On July 4th, 2005, in celebration of our nation's birthday, NASA's Deep Impact Impactor spacecraft collided with comet Tempel1 at 10km/sec – marking the first hypervelocity impact of a celestial body by a human-made spacecraft. With closing speeds of 23,000 mph, the Impactor's active guidance system steered it to impact on a sunlit portion of the comet's surface. As it closed in on Tempel 1, the Impactor's camera relayed close-up images of the comet's surface to the Flyby spacecraft for downlink to Earth. Meanwhile, the Flyby spacecraft used its two instruments to image the impact and then continued to photograph the comet as it followed its orbital path around the Sun.

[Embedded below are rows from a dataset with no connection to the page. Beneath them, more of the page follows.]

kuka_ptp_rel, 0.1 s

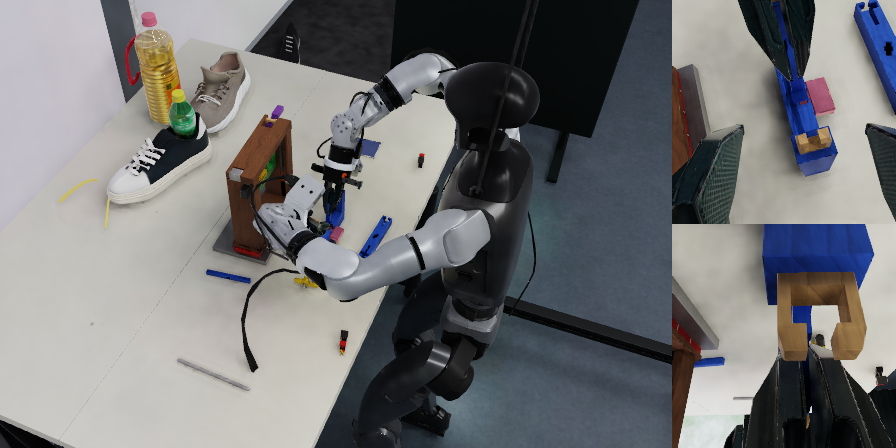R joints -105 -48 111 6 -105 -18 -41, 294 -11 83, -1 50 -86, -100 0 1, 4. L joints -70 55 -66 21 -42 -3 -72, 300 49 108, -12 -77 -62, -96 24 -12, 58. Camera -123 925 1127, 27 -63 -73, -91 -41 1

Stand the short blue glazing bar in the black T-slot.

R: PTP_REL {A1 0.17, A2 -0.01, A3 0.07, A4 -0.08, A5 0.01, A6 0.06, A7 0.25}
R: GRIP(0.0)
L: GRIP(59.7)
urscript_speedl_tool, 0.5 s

The primary science data was returned to Earth in near real-time, and all data was returned to Earth within 24hours of the encounter.For the NASA Discovery-class Deep Impact mission, a two-part Deep Impact spacecraft was constructed: the Impactor spacecraft and the impact characterization (flyby) spacecraft, and an associated suite of surveillance instruments. These instruments included one high resolution visible imager, two identical medium-resolution visible imagers (one on the flyby and one on the Impactor) and one infrared spectrometer. The two-part spacecraft launched together in January 12, 2005 and separated on July 3rd, 24hours before reaching its Tempel 1 target. The Impactor separated from the flyby spacecraft and autonomously positioned itself directly in front of the encroaching Tempel 1 comet for a spectacular hypervelocity impact.This paper highlights portions of the article Deep Impact: Excavating Comet Tempel 1 written by the Deep Impact science team and published in Science as well as on-line by Science Express, 09/08/05.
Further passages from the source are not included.